Photo: Dan Goldberg; Styling: Dan Becker

Makes 1/3 cup

This recipe, originally published (in narrative form) in a 1959 issue of Sunset, was one of the first pesto recipes in the United States. Catering to modern tastes, we've reduced the 3/4 cup oil in the original to just more than 1/4 cup.

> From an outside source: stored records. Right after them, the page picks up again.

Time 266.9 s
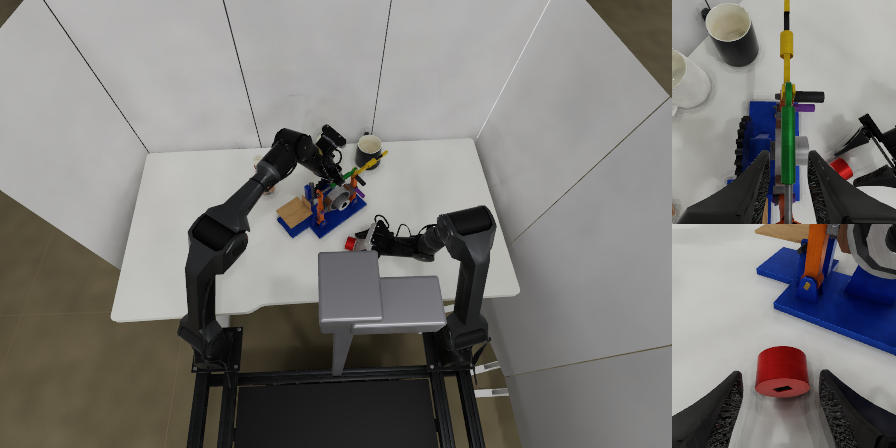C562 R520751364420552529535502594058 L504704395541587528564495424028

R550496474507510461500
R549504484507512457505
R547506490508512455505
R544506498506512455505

The flavors remain true in this Italian dish.


  • 1/2 cup basil leaves
  • 4 large or 6 medium garlic cloves
  • 1/3 cup shredded romano cheese
  • 3 tablespoons pine nuts
  • 2 tablespoons minced parsley
  • 1/2 teaspoon salt
  • 1/4 cup plus 1 tbsp. extra-virgin olive oil

Nutrition Information

  • calories 76
  • caloriesfromfat 78 %
  • protein 3.1 g
  • fat 6.5 g
  • satfat 1.6 g
  • carbohydrate 2.3 g
  • fiber 0.6 g
  • sodium 278 mg
  • cholesterol 5.2 mg

How to Make It

  1. Put basil in a mortar with garlic, romano cheese, pine nuts, parsley, and salt. Pound until smooth, then add olive oil and mix until smooth. Or, whirl all ingredients in a blender.

  2. Note: Nutritional analysis is per tbsp.